As many informative columns as needed by users to contextualize the results of each test. The names of these columns should not contain the terms bias_value or subset. While these columns are optional when running a single test, at least one column is required when running multiple tests simultaneously. All rows for each individual test must contain the same information in these columns.
Users can specify columns with information relevant about each element or row using the column name structure element_x, where x indicates the specific information in each column (see example). However, element_x columns are not essential for bMCW testing and will not be included in the results file.

Arguments

path: Path for the local CSV file containing the entry dataset formatted for bMCW tests.
max_rearrangements: User-defined maximum number of rearrangements of the dataset used by the function bMCWtest to generate a collection of expected-by-chance bMCW_wBIs and bMCW_sBIs and estimate the statistical significance of observed bMCW_BIs. If the number of distinct dataset rearrangements is less than max_rearrangements, bMCWtest calculates bMCW_wBIs and bMCW_sBIs for all possible data rearrangements.
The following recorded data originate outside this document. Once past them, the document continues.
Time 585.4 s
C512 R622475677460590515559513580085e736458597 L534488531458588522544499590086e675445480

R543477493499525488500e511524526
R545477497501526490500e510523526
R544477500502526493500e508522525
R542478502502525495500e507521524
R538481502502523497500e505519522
If the number of distinct dataset rearrangements is greater than max_rearrangements, bMCWtest will perform N = max_rearrangements random measure rearrangements to calculate the collection of expected-by-chance bMCW_wBIs and bMCW_sBIs.

Value

The bMCWtest function reports to the console the total number of tests it will execute, and their exact and approximated counts. It also creates a CSV file named X_bMCWtest_results.csv, where X is a user-defined identifier for the entry dataset CSV file. The X_bMCWtest_results.csv file contains one row for each bMCWtest to indicate the results of whole-set bMCW testing, and as many rows as necessary to indicate the results of subset bMCW testing. Rows for whole-set analyses will be at the top of X_bMCWtest_results.csv file. The X_bMCWtest_results.csv file includes the following columns:

User-provided informative columns to contextualize the results of each test.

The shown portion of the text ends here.